La città, sempre preda di frenetici via vai, si stava lentamente riempiendo di un tipo di folla dal fare più lento e meno composto, ragazzi che uscivano dal doposcuola e adulti fortunati che avevano finito presto il proprio turno lavorativo. E poi c'erano quelle rare persone che si trovavano in città per caso, visitatori e gente di passaggio, o, come nel suo caso, persone che non avevano nient'altro da fare che rilassarsi.

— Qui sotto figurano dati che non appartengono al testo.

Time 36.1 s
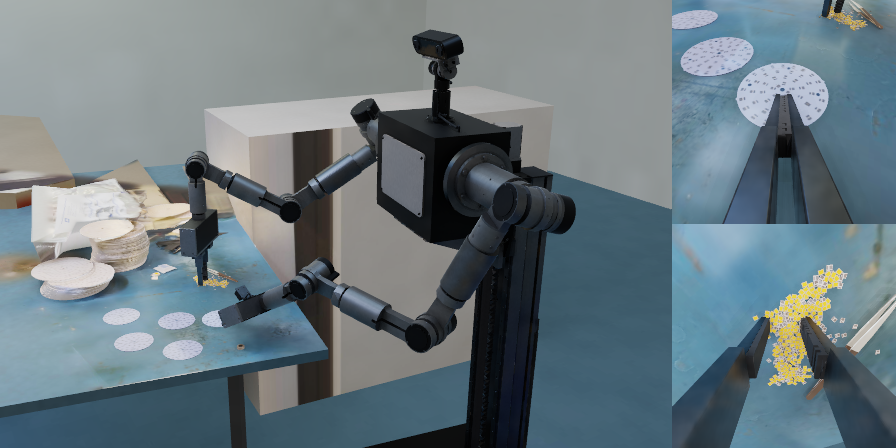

Jimin si trovava seduto al tavolino di un caffetteria a godersi un americano extra large mentre osservava la folla da dietro il vetro del locale. Erano quei momenti di pausa, tra un accadimento e l'altro, in cui era possibile dedicarsi completamenti a se stessi e che rendevano il suo lavoro meno pesante e meno brutto in generale. In quei momenti, riusciva a dimenticarsi che vendeva il suo corpo al più ricco offerente e riusciva quasi a far finta di essere un ragazzo qualunque che si prendeva una pausa caffè.

Arricciò il naso quando in un lampo tutti i suoi clienti passati, alcuni un po' piacevoli altri decisamente no, gli balenarono davanti agli occhi. Tuttavia, nonostante le premesse e le condizioni contorte che dettavano la sua vita, lui stava vivendo in quel particolare presente quello che ogni escort si augurava quando intraprendeva quel mestiere, ossia sicurezza e stabilità.

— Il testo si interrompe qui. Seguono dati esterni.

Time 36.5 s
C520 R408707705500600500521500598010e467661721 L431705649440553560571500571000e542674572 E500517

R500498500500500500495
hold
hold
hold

Eppure lui era riuscito in molto più di questo: non solo la sua situazione non era così pacifica e piacevole da diversi anni a quella parte, ma era anche stimolante e dignitosa. Il suo lavoro all'atelier, per quanto circoscritto, lo faceva sentire meno una puttana al soldo e più un adulto che si guadagnava da vivere.

Jimin diede un sorso vigoroso alla sua bevanda, mordicchiando l'estremità della cannuccia pigramente come era sua abitudine fare ogni volta che era sovrappensiero.

Hai tutto quello che una persona come te potrebbe desiderare, in cos'altro speri ancora? Si chiese Jimin mentre tormentava la suddetta cannuccia tra i denti.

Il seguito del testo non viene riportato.